The Democrat, who is trying to unseat Republican Gov. Greg Abbott, said that although his symptoms had improved, he would be resting at home on doctors’ orders.

Beto O’Rourke, the former congressman and 2020 Democratic presidential candidate who is running to unseat Greg Abbott in the tightening race for Texas governor, said on Sunday that he would be sidelined from campaigning because of a bacterial infection.

Mr. O’Rourke, 49, said on Twitter that he had gone to Methodist Hospital, in San Antonio, after feeling ill on Friday.

“While my symptoms have improved, I will be resting at home in El Paso in accordance with the doctors’ recommendations,” he said. “I am sorry to have had to postpone events because of this, but promise to be back on the road with you as soon as I am able.”

Mr.
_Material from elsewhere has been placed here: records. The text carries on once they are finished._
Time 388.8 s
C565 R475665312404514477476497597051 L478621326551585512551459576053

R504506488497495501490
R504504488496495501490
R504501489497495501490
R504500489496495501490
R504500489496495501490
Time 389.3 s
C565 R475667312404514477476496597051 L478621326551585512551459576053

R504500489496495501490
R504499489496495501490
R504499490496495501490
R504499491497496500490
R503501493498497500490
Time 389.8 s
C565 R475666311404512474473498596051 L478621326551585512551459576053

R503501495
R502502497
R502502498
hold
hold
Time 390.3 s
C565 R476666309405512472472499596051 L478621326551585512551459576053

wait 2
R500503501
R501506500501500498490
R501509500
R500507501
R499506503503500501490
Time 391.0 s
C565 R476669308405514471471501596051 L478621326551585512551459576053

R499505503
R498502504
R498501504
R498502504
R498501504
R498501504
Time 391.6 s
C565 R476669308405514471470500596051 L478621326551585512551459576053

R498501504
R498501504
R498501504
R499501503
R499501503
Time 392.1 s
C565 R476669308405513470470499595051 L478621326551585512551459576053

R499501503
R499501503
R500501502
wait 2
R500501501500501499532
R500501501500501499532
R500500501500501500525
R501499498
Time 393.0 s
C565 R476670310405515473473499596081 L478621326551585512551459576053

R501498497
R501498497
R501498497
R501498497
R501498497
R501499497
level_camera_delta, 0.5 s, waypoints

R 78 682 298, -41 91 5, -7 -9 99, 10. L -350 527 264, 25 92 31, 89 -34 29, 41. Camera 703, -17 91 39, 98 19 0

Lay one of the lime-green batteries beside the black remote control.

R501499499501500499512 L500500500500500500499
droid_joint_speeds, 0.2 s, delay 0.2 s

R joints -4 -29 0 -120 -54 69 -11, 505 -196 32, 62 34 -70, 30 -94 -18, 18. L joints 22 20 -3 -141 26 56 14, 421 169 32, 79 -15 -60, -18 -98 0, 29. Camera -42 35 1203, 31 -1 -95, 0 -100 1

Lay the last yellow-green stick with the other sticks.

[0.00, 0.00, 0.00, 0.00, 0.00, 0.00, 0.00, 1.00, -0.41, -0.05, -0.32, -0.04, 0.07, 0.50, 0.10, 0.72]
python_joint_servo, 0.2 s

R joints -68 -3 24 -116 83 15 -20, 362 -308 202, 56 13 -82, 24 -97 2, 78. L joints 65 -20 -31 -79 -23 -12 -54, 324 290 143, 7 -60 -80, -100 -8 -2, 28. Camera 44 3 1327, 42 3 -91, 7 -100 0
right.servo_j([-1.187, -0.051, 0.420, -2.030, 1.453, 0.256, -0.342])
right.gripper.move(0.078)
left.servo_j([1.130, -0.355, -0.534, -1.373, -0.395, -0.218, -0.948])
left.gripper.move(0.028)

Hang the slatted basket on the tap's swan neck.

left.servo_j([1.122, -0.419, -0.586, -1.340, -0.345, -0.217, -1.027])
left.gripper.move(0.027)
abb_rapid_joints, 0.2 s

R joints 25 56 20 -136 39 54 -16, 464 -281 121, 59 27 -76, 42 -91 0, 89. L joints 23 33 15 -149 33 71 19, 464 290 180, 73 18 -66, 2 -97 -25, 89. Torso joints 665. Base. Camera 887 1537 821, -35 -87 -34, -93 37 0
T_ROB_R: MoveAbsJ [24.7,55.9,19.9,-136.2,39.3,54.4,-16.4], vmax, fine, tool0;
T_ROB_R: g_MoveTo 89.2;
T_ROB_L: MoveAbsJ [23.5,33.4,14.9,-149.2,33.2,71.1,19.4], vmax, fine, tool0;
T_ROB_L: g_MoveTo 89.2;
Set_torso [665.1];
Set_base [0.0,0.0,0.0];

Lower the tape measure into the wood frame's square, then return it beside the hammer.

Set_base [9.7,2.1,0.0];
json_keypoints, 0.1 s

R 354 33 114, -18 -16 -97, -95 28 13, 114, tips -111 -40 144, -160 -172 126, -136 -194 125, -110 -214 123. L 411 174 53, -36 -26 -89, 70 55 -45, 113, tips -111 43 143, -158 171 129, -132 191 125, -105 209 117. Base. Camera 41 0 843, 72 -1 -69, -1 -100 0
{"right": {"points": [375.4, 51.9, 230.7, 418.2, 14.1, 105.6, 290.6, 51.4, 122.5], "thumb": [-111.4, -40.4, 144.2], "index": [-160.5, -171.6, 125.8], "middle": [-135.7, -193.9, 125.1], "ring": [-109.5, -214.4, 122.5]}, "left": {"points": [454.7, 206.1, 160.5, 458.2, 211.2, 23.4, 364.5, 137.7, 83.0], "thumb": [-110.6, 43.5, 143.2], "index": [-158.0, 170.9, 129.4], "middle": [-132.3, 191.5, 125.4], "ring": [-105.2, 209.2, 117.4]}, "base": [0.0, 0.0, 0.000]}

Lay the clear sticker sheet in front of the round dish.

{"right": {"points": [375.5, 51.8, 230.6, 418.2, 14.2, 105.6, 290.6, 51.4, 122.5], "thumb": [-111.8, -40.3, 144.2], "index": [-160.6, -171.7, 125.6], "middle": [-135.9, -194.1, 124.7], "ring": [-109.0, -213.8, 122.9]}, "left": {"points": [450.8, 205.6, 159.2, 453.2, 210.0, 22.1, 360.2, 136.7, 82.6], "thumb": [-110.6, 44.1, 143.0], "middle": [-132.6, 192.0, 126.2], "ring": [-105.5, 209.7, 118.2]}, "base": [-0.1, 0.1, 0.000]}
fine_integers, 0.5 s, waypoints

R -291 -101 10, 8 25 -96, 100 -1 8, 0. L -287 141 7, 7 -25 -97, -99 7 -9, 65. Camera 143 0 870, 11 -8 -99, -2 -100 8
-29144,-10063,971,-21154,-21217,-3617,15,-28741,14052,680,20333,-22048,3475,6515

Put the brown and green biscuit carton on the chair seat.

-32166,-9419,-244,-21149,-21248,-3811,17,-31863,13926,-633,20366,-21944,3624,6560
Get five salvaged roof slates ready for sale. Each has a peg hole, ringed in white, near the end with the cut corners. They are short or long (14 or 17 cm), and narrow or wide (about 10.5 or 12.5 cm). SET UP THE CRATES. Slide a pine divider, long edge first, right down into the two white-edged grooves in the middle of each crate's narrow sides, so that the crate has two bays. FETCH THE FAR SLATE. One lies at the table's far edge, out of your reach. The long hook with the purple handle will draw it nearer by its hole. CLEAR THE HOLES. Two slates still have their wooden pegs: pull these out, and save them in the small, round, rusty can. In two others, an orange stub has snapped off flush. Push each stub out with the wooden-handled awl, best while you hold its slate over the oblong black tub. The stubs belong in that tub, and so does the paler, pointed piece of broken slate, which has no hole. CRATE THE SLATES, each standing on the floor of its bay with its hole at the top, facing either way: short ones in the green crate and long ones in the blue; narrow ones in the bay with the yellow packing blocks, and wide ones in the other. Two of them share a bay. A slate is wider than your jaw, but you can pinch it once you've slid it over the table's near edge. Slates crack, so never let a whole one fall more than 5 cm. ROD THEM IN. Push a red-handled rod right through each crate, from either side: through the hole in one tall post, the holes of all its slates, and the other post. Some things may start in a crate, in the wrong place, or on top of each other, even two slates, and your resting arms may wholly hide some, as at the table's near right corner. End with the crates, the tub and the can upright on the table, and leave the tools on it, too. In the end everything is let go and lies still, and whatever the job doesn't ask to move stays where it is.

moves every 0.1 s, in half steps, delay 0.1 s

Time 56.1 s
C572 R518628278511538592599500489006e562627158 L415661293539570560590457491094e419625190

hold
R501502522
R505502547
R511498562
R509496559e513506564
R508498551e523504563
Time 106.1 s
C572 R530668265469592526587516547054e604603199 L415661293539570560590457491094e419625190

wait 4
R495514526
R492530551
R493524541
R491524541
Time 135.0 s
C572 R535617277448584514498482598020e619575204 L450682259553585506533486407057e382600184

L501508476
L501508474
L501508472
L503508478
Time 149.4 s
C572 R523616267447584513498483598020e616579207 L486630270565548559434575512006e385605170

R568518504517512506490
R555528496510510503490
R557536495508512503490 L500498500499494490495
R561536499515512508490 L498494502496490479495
O’Rourke on Friday postponed a weekend of campaign stops in the Coastal Bend region of Texas after falling ill and had also left early from a book signing in San Antonio that afternoon, according to The Caller Times, a newspaper in Corpus Christi. A campaign spokesman said that Mr. O’Rourke did not have Covid-19 and did not provide more details, the newspaper reported.

In his statement on Sunday, Mr. O’Rourke did not say when he expected to be back on the trail.

His uphill candidacy, an attempt to wrest the Texas governor’s mansion from Republican control for the first time since Ann Richards’s underdog win in 1990, has relied heavily on traveling the state and meeting Republican voters, even inviting protesters to his events.

“I can’t win this with Democrats alone,” Mr. O’Rourke said in a recent interview with The New York Times after an event in Texarkana.

A poll earlier this month from The Dallas Morning News and the University of Texas at Tyler found that Mr. Abbott, who is seeking his third term, was leading Mr. O’Rourke by 7 percentage points.